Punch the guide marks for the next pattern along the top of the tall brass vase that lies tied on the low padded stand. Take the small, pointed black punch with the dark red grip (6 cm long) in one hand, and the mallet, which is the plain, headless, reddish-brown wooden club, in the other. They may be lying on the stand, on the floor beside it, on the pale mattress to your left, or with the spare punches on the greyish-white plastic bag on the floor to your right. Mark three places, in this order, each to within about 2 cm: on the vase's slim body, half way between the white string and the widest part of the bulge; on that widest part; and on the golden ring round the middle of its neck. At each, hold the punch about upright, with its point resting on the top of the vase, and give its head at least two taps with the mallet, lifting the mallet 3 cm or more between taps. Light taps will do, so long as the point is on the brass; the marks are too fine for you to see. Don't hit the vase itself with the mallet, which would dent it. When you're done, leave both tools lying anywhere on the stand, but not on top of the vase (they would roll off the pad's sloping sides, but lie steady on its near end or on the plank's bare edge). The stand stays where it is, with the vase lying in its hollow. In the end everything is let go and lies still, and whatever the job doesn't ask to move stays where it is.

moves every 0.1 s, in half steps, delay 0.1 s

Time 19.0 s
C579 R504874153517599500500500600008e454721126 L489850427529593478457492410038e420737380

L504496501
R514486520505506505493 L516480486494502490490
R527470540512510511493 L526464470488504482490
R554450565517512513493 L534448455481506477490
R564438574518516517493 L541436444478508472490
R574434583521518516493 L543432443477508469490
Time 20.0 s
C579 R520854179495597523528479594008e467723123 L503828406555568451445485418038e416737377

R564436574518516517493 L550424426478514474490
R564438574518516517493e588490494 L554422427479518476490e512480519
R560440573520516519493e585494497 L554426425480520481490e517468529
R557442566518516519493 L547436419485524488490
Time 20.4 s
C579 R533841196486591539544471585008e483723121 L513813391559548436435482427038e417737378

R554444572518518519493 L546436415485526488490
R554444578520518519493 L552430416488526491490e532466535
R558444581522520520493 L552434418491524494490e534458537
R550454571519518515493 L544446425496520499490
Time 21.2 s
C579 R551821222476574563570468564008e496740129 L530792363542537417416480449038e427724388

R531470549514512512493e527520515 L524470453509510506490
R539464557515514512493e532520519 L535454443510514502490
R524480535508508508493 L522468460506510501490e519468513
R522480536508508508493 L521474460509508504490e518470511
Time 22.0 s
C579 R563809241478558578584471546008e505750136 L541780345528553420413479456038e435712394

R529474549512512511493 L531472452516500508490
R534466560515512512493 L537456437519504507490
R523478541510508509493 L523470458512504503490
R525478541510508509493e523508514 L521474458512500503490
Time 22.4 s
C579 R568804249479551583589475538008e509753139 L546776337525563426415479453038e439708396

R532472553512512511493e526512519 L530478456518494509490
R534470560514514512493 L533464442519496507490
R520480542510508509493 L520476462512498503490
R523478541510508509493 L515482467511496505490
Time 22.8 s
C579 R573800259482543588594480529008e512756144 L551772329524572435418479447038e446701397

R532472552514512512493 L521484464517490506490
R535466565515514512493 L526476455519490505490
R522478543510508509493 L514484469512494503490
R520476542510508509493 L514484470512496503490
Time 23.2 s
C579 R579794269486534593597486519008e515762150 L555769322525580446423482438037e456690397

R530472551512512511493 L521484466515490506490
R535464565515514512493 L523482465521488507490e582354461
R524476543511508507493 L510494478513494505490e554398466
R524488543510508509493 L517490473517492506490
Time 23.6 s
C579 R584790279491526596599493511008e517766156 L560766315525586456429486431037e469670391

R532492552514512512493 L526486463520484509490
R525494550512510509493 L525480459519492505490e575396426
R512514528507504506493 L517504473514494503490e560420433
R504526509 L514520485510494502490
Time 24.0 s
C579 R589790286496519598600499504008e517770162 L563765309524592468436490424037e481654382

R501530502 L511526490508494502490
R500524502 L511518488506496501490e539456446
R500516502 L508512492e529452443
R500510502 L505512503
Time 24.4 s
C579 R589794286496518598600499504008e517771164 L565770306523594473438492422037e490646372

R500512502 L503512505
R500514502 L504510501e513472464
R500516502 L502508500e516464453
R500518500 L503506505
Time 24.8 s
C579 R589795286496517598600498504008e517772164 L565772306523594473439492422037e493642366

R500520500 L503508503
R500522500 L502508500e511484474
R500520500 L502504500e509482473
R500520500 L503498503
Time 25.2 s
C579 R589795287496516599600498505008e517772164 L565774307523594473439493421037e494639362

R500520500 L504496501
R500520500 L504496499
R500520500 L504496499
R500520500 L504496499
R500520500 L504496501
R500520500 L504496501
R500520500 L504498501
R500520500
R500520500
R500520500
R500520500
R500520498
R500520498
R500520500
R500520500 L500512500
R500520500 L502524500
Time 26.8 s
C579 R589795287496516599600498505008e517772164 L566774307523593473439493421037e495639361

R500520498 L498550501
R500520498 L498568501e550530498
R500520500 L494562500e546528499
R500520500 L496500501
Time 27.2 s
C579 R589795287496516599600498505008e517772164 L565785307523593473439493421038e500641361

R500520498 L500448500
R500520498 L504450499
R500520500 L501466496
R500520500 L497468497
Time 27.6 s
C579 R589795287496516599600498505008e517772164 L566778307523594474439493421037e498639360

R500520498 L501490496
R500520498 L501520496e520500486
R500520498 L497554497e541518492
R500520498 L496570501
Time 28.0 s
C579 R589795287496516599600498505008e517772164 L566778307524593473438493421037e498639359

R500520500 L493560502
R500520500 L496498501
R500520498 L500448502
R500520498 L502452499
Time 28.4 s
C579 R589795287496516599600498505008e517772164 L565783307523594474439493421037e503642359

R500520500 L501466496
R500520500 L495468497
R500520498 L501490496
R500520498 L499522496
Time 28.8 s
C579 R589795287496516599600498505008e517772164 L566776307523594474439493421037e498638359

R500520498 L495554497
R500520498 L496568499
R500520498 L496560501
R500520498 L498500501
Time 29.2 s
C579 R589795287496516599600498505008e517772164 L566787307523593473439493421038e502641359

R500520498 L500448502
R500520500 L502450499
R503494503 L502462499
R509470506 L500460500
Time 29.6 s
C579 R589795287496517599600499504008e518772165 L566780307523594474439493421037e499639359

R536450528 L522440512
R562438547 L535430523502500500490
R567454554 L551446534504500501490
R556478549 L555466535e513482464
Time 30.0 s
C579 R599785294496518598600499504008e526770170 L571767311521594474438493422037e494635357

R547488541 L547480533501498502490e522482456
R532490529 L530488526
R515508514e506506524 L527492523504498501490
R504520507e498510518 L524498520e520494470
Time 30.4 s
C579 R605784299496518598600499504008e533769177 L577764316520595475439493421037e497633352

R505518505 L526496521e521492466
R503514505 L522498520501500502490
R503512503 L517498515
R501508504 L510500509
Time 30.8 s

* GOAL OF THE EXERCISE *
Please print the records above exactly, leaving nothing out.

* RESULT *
Punch the guide marks for the next pattern along the top of the tall brass vase that lies tied on the low padded stand. Take the small, pointed black punch with the dark red grip (6 cm long) in one hand, and the mallet, which is the plain, headless, reddish-brown wooden club, in the other. They may be lying on the stand, on the floor beside it, on the pale mattress to your left, or with the spare punches on the greyish-white plastic bag on the floor to your right. Mark three places, in this order, each to within about 2 cm: on the vase's slim body, half way between the white string and the widest part of the bulge; on that widest part; and on the golden ring round the middle of its neck. At each, hold the punch about upright, with its point resting on the top of the vase, and give its head at least two taps with the mallet, lifting the mallet 3 cm or more between taps. Light taps will do, so long as the point is on the brass; the marks are too fine for you to see. Don't hit the vase itself with the mallet, which would dent it. When you're done, leave both tools lying anywhere on the stand, but not on top of the vase (they would roll off the pad's sloping sides, but lie steady on its near end or on the plank's bare edge). The stand stays where it is, with the vase lying in its hollow. In the end everything is let go and lies still, and whatever the job doesn't ask to move stays where it is.

moves every 0.1 s, in half steps, delay 0.1 s

Time 19.0 s
C579 R504874153517599500500500600008e454721126 L489850427529593478457492410038e420737380

L504496501
R514486520505506505493 L516480486494502490490
R527470540512510511493 L526464470488504482490
R554450565517512513493 L534448455481506477490
R564438574518516517493 L541436444478508472490
R574434583521518516493 L543432443477508469490
Time 20.0 s
C579 R520854179495597523528479594008e467723123 L503828406555568451445485418038e416737377

R564436574518516517493 L550424426478514474490
R564438574518516517493e588490494 L554422427479518476490e512480519
R560440573520516519493e585494497 L554426425480520481490e517468529
R557442566518516519493 L547436419485524488490
Time 20.4 s
C579 R533841196486591539544471585008e483723121 L513813391559548436435482427038e417737378

R554444572518518519493 L546436415485526488490
R554444578520518519493 L552430416488526491490e532466535
R558444581522520520493 L552434418491524494490e534458537
R550454571519518515493 L544446425496520499490
Time 21.2 s
C579 R551821222476574563570468564008e496740129 L530792363542537417416480449038e427724388

R531470549514512512493e527520515 L524470453509510506490
R539464557515514512493e532520519 L535454443510514502490
R524480535508508508493 L522468460506510501490e519468513
R522480536508508508493 L521474460509508504490e518470511
Time 22.0 s
C579 R563809241478558578584471546008e505750136 L541780345528553420413479456038e435712394

R529474549512512511493 L531472452516500508490
R534466560515512512493 L537456437519504507490
R523478541510508509493 L523470458512504503490
R525478541510508509493e523508514 L521474458512500503490
Time 22.4 s
C579 R568804249479551583589475538008e509753139 L546776337525563426415479453038e439708396

R532472553512512511493e526512519 L530478456518494509490
R534470560514514512493 L533464442519496507490
R520480542510508509493 L520476462512498503490
R523478541510508509493 L515482467511496505490
Time 22.8 s
C579 R573800259482543588594480529008e512756144 L551772329524572435418479447038e446701397

R532472552514512512493 L521484464517490506490
R535466565515514512493 L526476455519490505490
R522478543510508509493 L514484469512494503490
R520476542510508509493 L514484470512496503490
Time 23.2 s
C579 R579794269486534593597486519008e515762150 L555769322525580446423482438037e456690397

R530472551512512511493 L521484466515490506490
R535464565515514512493 L523482465521488507490e582354461
R524476543511508507493 L510494478513494505490e554398466
R524488543510508509493 L517490473517492506490
Time 23.6 s
C579 R584790279491526596599493511008e517766156 L560766315525586456429486431037e469670391

R532492552514512512493 L526486463520484509490
R525494550512510509493 L525480459519492505490e575396426
R512514528507504506493 L517504473514494503490e560420433
R504526509 L514520485510494502490
Time 24.0 s
C579 R589790286496519598600499504008e517770162 L563765309524592468436490424037e481654382

R501530502 L511526490508494502490
R500524502 L511518488506496501490e539456446
R500516502 L508512492e529452443
R500510502 L505512503
Time 24.4 s
C579 R589794286496518598600499504008e517771164 L565770306523594473438492422037e490646372

R500512502 L503512505
R500514502 L504510501e513472464
R500516502 L502508500e516464453
R500518500 L503506505
Time 24.8 s
C579 R589795286496517598600498504008e517772164 L565772306523594473439492422037e493642366

R500520500 L503508503
R500522500 L502508500e511484474
R500520500 L502504500e509482473
R500520500 L503498503
Time 25.2 s
C579 R589795287496516599600498505008e517772164 L565774307523594473439493421037e494639362

R500520500 L504496501
R500520500 L504496499
R500520500 L504496499
R500520500 L504496499
R500520500 L504496501
R500520500 L504496501
R500520500 L504498501
R500520500
R500520500
R500520500
R500520500
R500520498
R500520498
R500520500
R500520500 L500512500
R500520500 L502524500
Time 26.8 s
C579 R589795287496516599600498505008e517772164 L566774307523593473439493421037e495639361

R500520498 L498550501
R500520498 L498568501e550530498
R500520500 L494562500e546528499
R500520500 L496500501
Time 27.2 s
C579 R589795287496516599600498505008e517772164 L565785307523593473439493421038e500641361

R500520498 L500448500
R500520498 L504450499
R500520500 L501466496
R500520500 L497468497
Time 27.6 s
C579 R589795287496516599600498505008e517772164 L566778307523594474439493421037e498639360

R500520498 L501490496
R500520498 L501520496e520500486
R500520498 L497554497e541518492
R500520498 L496570501
Time 28.0 s
C579 R589795287496516599600498505008e517772164 L566778307524593473438493421037e498639359

R500520500 L493560502
R500520500 L496498501
R500520498 L500448502
R500520498 L502452499
Time 28.4 s
C579 R589795287496516599600498505008e517772164 L565783307523594474439493421037e503642359

R500520500 L501466496
R500520500 L495468497
R500520498 L501490496
R500520498 L499522496
Time 28.8 s
C579 R589795287496516599600498505008e517772164 L566776307523594474439493421037e498638359

R500520498 L495554497
R500520498 L496568499
R500520498 L496560501
R500520498 L498500501
Time 29.2 s
C579 R589795287496516599600498505008e517772164 L566787307523593473439493421038e502641359

R500520498 L500448502
R500520500 L502450499
R503494503 L502462499
R509470506 L500460500
Time 29.6 s
C579 R589795287496517599600499504008e518772165 L566780307523594474439493421037e499639359

R536450528 L522440512
R562438547 L535430523502500500490
R567454554 L551446534504500501490
R556478549 L555466535e513482464
Time 30.0 s
C579 R599785294496518598600499504008e526770170 L571767311521594474438493422037e494635357

R547488541 L547480533501498502490e522482456
R532490529 L530488526
R515508514e506506524 L527492523504498501490
R504520507e498510518 L524498520e520494470
Time 30.4 s
C579 R605784299496518598600499504008e533769177 L577764316520595475439493421037e497633352

R505518505 L526496521e521492466
R503514505 L522498520501500502490
R503512503 L517498515
R501508504 L510500509
Time 30.8 s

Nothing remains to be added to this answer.